News that our great nation is urgently in need of a national anthem has struck a chord amongst the staff and assorted literary aficionados at Aberdeen Voice, with many perceptive and pertinent suggestions put forward to replace our present national dirge. Dave Watt chairs the adjudication panel
Suggestions have varied from such musical phenomena as Hoots Mon, There’s a Moose Loose Aboot This Hoose by Lord Rockingham’s XI to Tang Dynasty’s heavy rock version of The Internationale.
The suggestion that the country might be represented by Frank Zappa’s Brown Shoes Don’t Make It, which contains the stirring lines –
I’d like to make her do a nasty
On the White House lawn,
Smother my daughter in chocolate syrup
And boogie ’till the cows come home
– was probably a bridge too far, as well as not being likely to do very much for international relations. Mind you, hearing 60,000 people singing it at Hampden would be quite a mind-bending experience.
An alternative Corries’ song, Scotland Will Flourish, looks to be a good front runner with First Minister Eck quoting from it in a couple of his speeches lately. At least it’s a bit livelier than the dirge-like Flower of Scotland, which I suspect will be another contender.
Another possibility is Hamish Henderson’s 1960 song, Freedom Come All Ye, which is quite a nice tune but is done in such broad Scots as to be almost unintelligible.
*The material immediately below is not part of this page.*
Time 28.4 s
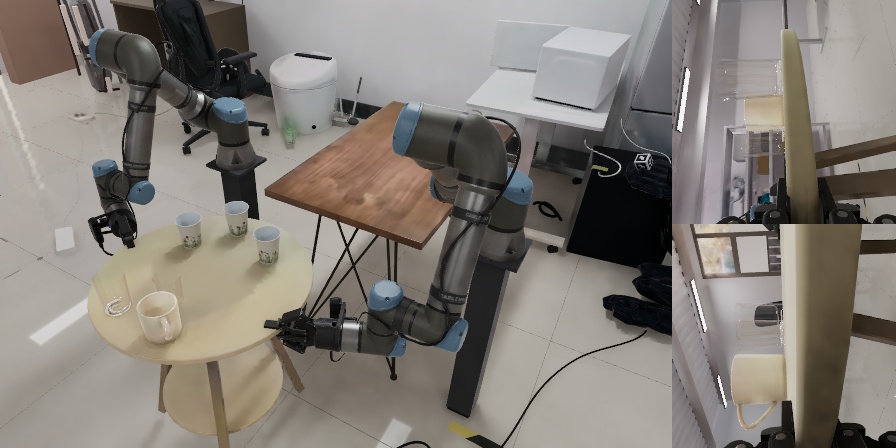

That is to say, despite having been born here and living in the bloody place for over half a century, there are still words in it I need subtitles for.
A definite non-front runner is the even-more-dirge-like-than-Flower of Scotland, God Save The Queen which apparently is still the official anthem. God Save The Queen was originally German – a bit like the Royal family really – the tune being sung as the Prussian Heil Dir Im Seigerkranz until the catchy present Jock-bashing version was rush-released on the Cumberland label after Culloden.
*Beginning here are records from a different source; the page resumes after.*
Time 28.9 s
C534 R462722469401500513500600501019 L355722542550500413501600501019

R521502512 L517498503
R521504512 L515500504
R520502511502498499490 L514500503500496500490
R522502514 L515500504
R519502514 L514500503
It was played before Scottish rugby matches until the mid-seventies and, football-wise, some grovelling gong hunters at the SFA kept it going until the eighties, despite the crescendo of booing at Hampden reaching ear-splitting proportions. Its last materialisation was possibly before Scotland’s 3-1 humping by Argentina at Hampden in June 1979. Its only competitor in the unpopularity stakes I can remember was in Edinburgh during the height of the anti-Poll Tax campaign when a visiting orchestra at the Festival thought they would please their hosts by a spirited rendition of Land of Hope and Glory. By the time Sandra and I left, chairs were being thrown on the stage.
The final front runner, Scotland the Brave – words by Cliff Hanley – replaced God Save The Queen in time for the World Cup Finals in 1982, despite some heavy duty mumping by Thatcher and the Daily Mail who referred to our dumping it as ‘an insult to the monarchy’ -obviously unaware that the whole notion of monarchy is an insult to human intelligence.